STATISTIQUES : Julien Lauprêtre, président du Secours populaire français, réagit à l’étude de l’Insee, publiée ce mardi 22 septembre, « Les niveaux de vie en 2013 », selon laquelle les inégalités auraient légèrement baissé en 2013, en France. Secours populaire français, Convergence et un article des Échos sur l’enquête en question :

Convergence : Selon la dernière étude de l’Insee, la pauvreté, en 2013, concerne 8,6 millions de personnes (soit 14% de la population), contre 8,8 millions, en 2012. Pour l’Insee, cette proportion diminue légèrement en 2013 (-0,3%), et l’intensité de la pauvreté baisserait donc aussi. Qu’en pensez-vous ?

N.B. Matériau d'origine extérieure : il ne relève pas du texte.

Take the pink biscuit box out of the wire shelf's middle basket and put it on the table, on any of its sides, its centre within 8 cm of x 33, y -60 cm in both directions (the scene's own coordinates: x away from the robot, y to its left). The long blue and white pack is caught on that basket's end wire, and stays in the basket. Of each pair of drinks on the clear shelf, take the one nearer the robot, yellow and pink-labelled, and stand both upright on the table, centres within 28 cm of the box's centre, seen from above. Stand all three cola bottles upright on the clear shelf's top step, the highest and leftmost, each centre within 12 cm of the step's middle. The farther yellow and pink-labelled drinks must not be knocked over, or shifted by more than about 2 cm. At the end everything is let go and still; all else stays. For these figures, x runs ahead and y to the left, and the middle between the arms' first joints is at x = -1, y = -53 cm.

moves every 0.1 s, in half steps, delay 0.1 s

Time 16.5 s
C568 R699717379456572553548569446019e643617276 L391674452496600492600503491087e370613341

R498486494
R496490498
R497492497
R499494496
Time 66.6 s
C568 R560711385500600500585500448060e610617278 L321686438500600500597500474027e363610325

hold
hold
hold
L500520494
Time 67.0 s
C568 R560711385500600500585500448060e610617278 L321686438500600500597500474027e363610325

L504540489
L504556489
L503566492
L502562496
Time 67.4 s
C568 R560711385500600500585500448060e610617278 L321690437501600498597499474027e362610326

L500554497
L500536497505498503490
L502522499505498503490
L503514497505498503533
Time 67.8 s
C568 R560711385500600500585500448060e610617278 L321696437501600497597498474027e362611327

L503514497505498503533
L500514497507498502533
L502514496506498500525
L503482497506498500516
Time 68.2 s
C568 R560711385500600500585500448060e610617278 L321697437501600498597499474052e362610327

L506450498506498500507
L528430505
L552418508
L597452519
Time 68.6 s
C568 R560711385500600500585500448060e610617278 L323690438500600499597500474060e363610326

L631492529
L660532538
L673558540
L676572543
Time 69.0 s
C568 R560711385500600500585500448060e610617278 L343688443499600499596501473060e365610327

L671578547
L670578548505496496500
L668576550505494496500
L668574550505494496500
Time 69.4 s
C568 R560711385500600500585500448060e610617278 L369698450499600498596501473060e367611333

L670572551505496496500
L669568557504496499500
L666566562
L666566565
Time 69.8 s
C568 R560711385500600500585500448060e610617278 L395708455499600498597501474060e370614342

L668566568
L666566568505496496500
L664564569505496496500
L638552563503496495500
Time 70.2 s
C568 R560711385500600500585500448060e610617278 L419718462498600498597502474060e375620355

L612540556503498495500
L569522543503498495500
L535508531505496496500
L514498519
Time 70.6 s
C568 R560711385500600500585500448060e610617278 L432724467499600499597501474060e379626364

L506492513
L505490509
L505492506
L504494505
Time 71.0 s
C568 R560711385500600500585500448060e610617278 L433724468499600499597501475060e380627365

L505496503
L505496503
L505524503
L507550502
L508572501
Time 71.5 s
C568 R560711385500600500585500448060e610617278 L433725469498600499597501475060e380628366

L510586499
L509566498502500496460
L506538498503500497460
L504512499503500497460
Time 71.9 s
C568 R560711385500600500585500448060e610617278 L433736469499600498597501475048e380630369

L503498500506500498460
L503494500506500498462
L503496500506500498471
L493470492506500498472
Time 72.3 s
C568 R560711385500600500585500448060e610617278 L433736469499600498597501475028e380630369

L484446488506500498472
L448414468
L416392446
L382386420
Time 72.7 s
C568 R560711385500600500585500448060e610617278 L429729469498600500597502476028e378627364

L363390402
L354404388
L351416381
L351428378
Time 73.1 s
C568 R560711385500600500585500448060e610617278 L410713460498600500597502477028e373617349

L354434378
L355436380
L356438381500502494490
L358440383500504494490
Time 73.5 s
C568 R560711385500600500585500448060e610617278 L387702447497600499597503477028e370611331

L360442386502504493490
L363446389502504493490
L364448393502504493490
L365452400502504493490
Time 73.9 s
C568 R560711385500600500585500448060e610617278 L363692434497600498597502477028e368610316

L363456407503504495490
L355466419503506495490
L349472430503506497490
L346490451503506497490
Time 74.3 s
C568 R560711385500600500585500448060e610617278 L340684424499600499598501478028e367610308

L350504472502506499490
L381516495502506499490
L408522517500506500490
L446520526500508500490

Julien Lauprêtre : Cette étude, dont j’ai pris connaissance ce matin, est en totale contradiction avec les remontées venant des 80 000 bénévoles du Secours populaire français. De mois en mois, les bénévoles sont les premiers à dire qu’ils enregistrent beaucoup plus de demandes de personnes en détresse que les années précédentes. Le bilan que nous tirons est sans équivalent : le SPF a accueilli plus de 2,7 millions personnes, dont 1 million d’enfants. Ce qui souligne, s’il en était besoin, l’ampleur que doit prendre pour les solidarités le mouvement Copain du monde. Le dernier baromètre Ipsos-SPF 2015, rendu public le 8 septembre dernier, le confirme : l’évolution de la pauvreté suit une tendance préoccupante dans un contexte marqué par de nombreuses inégalités, l’enracinement de la précarité et des situations d’exclusions durables. Selon ce baromètre, 66% des Français disent avoir un proche dans la pauvreté. Évaluer la pauvreté est un exercice difficile et un sujet de controverses, opposant, parfois, les économistes. C’est pourquoi, devant les chiffres, devant les statistiques, il faut de la prudence. Être pauvre ne veut rien dire en soit. Un état de pauvreté est le fait d’une situation, différente d’une famille à l’autre, à un moment donné.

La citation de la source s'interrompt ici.